Zoom sur la phytoépuration : un procédé d’assainissement écologique



Les eaux usées peuvent être mises au propre de façon naturelle grâce à la phytoépuration. Cette technique est sans intervention chimique, respectueuse de l’environnement et n’exhale aucune odeur. Comment fonctionne le mécanisme ? J’en parle dans cet article de long en large. Focus ! 

Qu’entend-on par phytoépuration ? 

À l’instar de certaines plantes qui ont pour rôle l’assainissement de l’air, d’autres jouent le même rôle pour l’eau. La phytoépuration consiste donc à mettre en relation des plantes, dont les roseaux, les joncs pour l’accomplissement de leur mission épuratrice. Les scientifiques qualifient ces plantes de filtres verticaux. 

Une fois dans le bassin, les eaux vont être digérées par lesdites plantes. Cette opération se fait au niveau du complexe racinaire dans lequel se trouvent des micro-organismes. Ce n’est qu’après avoir pris par cette étape que l’eau sera à nouveau libérée. Avec cette méthode, il est possible de traiter le phosphate ainsi que les métaux que retiennent les eaux. 

Que retenir du mode de fonctionnement d’un système de phytoépuration ? 

Pour mettre en œuvre le procédé, il est indispensable de creuser des bassins. Mais avant, identifier les plantes épuratrices qu’il faut utiliser est le plus important. Au sein du premier bassin creusé, vous pourriez implanter par exemple : 

  • des bambous ;
  • des laîches ; 
  • des massettes ;
  • des roseaux. 

Un second bassin doit être également installé en contrebas du premier. Dans celui-là, il faudra mettre de la menthe aquatique, des iris ou de la salicaire. Le rôle du second bassin, c’est d’affiner tout ce qui est polluant dans l’eau traitée. 
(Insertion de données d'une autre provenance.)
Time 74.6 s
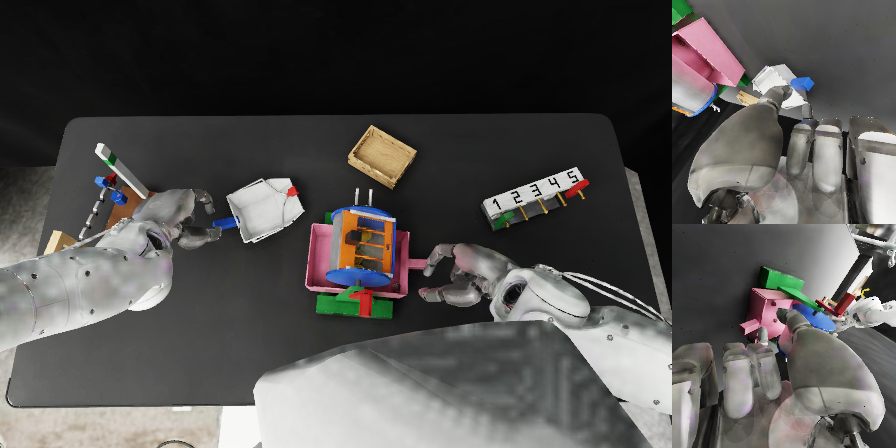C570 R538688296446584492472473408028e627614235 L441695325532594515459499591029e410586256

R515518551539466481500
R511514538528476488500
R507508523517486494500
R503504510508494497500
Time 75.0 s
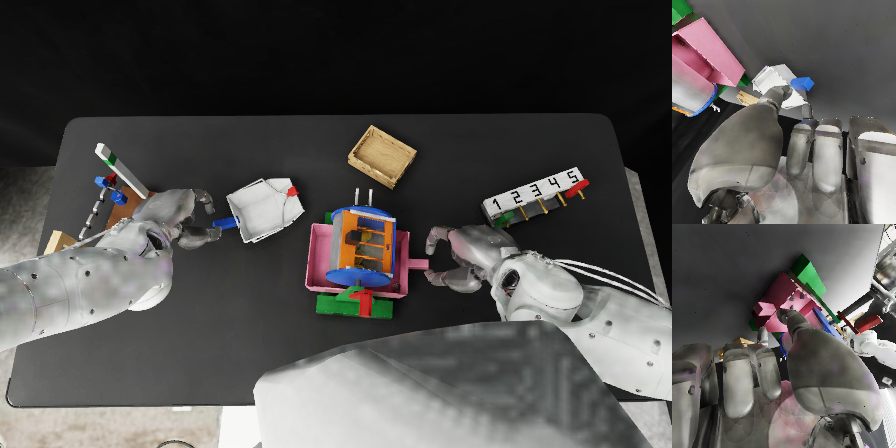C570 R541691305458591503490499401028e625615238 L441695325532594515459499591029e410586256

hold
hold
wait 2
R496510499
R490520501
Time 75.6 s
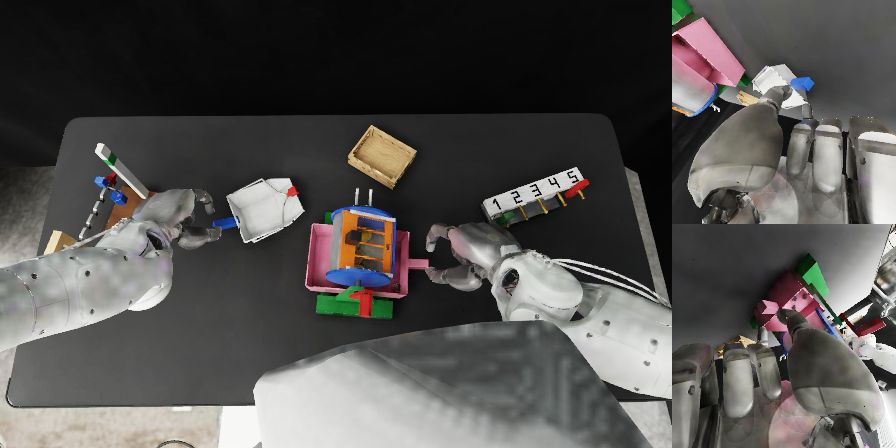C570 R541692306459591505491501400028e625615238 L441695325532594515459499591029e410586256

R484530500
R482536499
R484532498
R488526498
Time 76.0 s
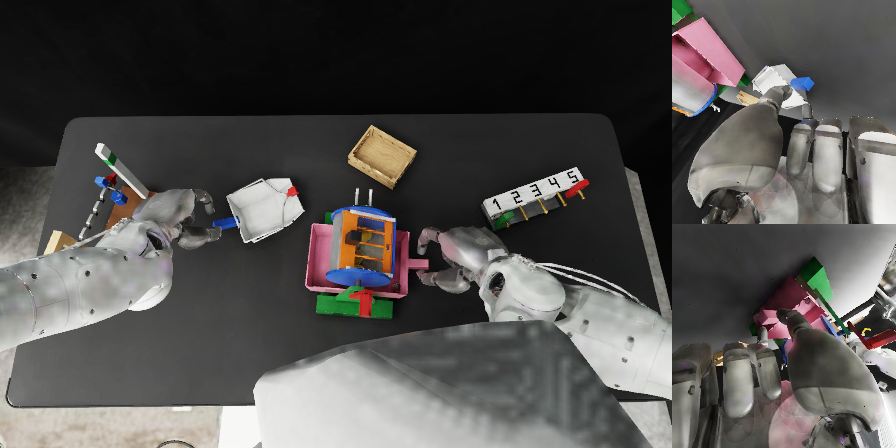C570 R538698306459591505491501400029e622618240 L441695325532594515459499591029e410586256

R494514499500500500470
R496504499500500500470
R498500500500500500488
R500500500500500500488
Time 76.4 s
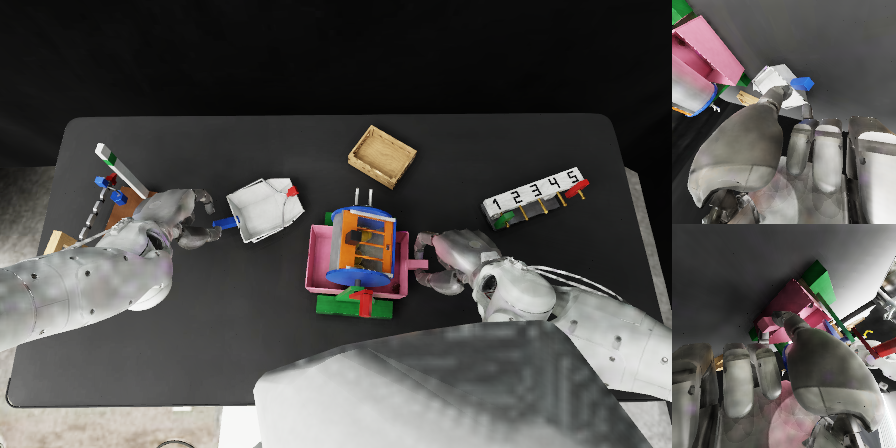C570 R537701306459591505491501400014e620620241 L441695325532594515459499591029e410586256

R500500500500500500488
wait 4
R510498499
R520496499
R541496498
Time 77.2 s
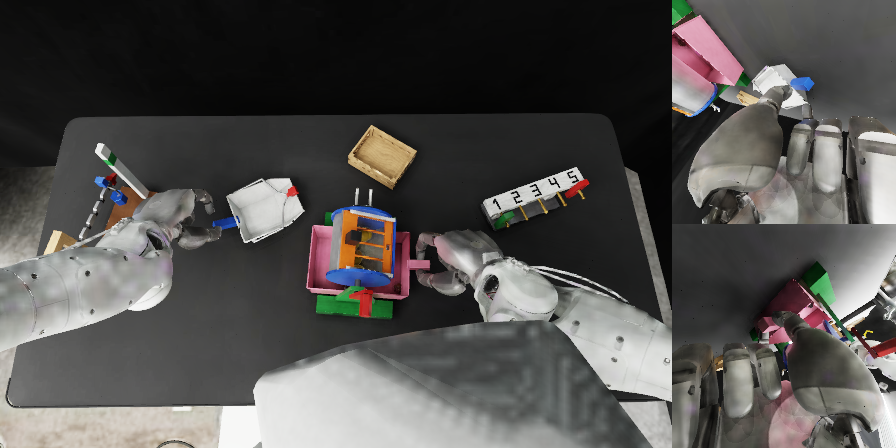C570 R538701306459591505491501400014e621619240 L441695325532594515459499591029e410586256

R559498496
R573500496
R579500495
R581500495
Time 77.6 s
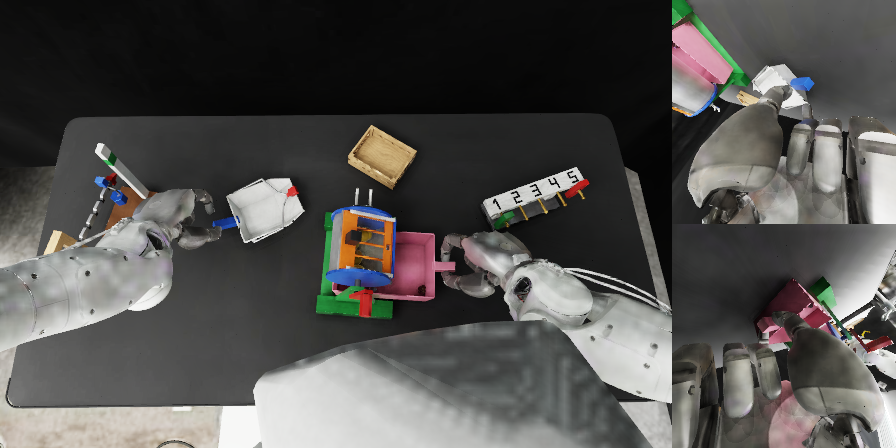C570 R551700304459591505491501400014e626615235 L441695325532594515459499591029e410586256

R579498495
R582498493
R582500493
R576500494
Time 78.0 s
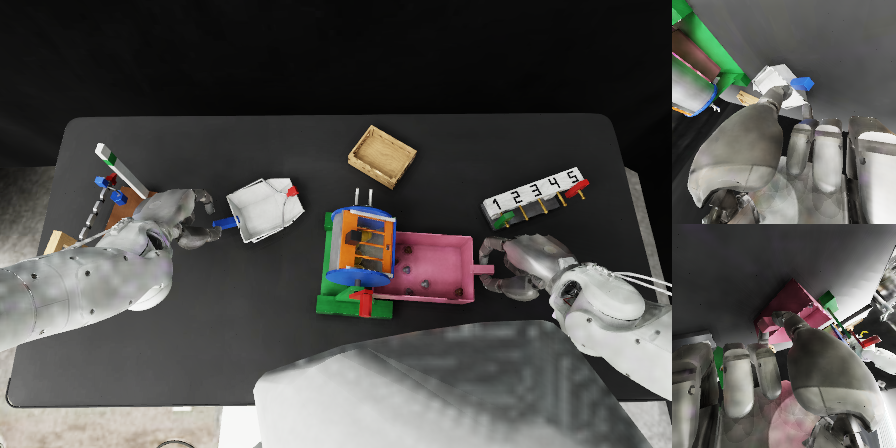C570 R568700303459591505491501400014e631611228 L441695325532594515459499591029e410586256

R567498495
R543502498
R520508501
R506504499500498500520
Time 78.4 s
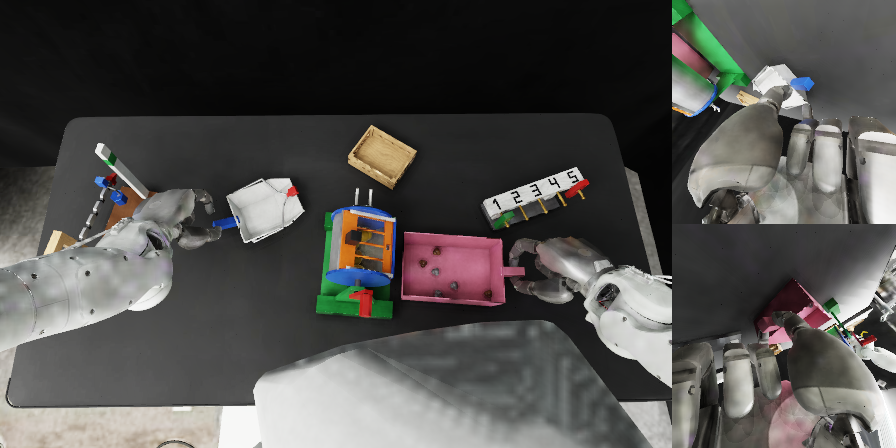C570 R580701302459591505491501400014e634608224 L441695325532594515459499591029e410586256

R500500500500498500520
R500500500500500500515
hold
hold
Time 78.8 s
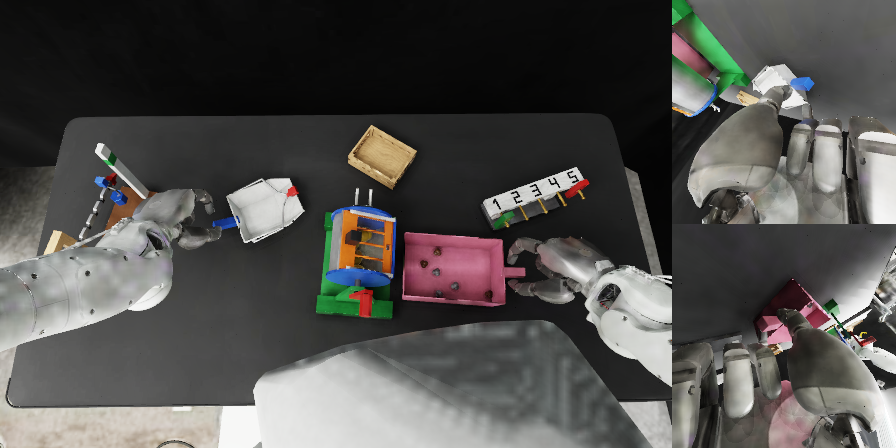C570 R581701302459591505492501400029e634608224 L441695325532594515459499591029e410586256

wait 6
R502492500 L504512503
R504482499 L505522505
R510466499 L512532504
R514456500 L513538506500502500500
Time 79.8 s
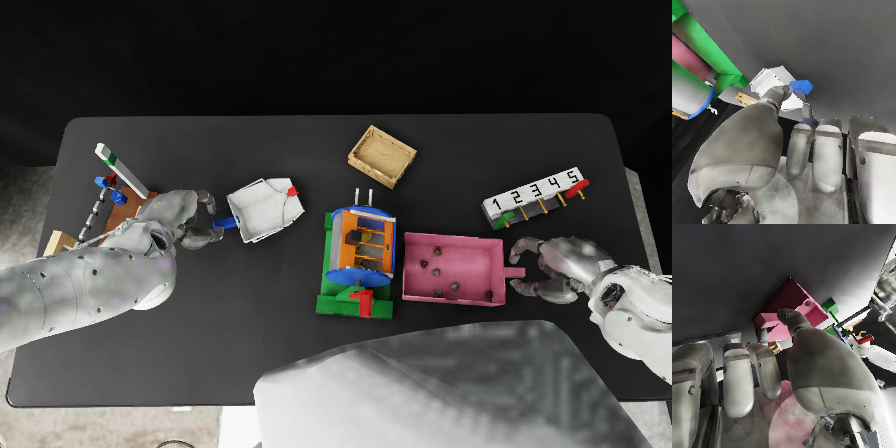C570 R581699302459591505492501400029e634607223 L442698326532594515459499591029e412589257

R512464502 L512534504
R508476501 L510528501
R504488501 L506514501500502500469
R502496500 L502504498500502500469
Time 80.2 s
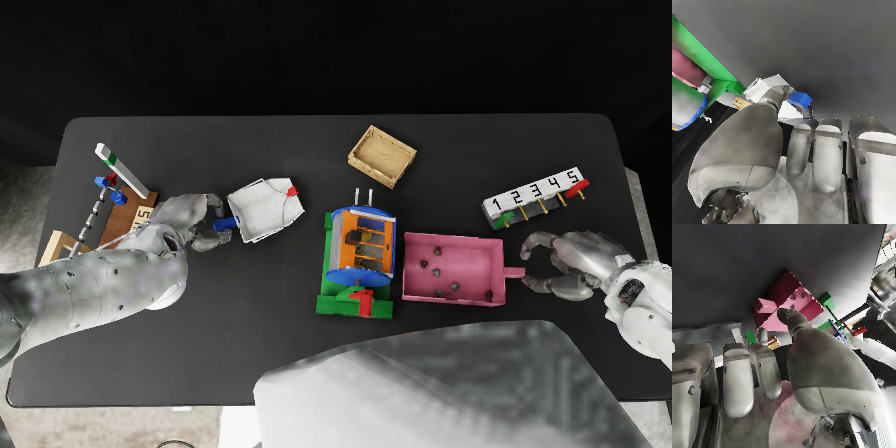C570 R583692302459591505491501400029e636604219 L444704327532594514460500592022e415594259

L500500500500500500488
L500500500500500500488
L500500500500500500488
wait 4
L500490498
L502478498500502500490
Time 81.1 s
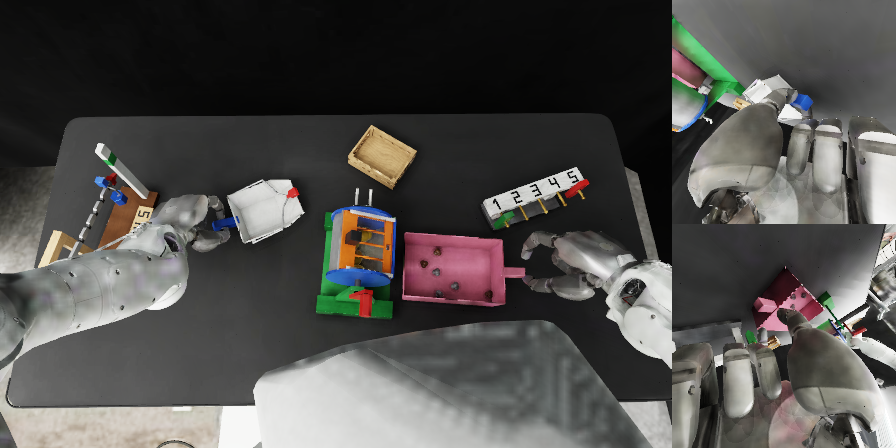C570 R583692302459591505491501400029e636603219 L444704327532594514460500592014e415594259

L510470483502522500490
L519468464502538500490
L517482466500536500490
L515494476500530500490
Dès que le cycle de traitement est terminé, l’eau obtenue est propre, sans odeur et peut servir à l’arrosage d’un jardin. Puisque tout se transforme, le compost qui résulte du filtre du premier bassin est utile pour l’enrichissement de la terre des plates-bandes, des arbres massifs ou ornementaux. 

Pourquoi installer une station de phytoépuration ? 

Déjà il faudra avoir en tête, qu’une telle installation demande l’aménagement d’un terrain. Par contre, vous n’aurez pas à trop vous gêner pour son entretien. Autres avantages, les plantes macrophytes utilisées ne sont pas nauséabondes et s’adaptent bien à tout type d’environnement. 

En fait, le mécanisme de phytoépuration est identique à celui de compostage. Une fois dans l’air, les organismes responsables des pollutions produisent de l’humus et de la vapeur d’eau. Tout ce que vous avez à faire est de laisser du temps aux plantes pour bien coloniser les bacs. 

Quels sont les cycles chimiques de dépollution d’une eau ? 

Avant tout, un prétraitement est fait dans le bassin relié à la sortie des eaux de la maison. Les roseaux et les joncs à leur tour, produisent assez d’oxygène qui se chargera de faciliter le développement des bactéries. Les macros particules demeurent à la surface tandis que tout le reste devient compost. Il faudra mettre au niveau de tous les bassins, des lits de gravier et de sable. 

Un dénivelé d’au moins 1 mètre permettra de drainer l’eau d’un bassin à un autre. Autrement, une pompe serait une bonne alternative. Voilà comment se passe le processus dans son ensemble.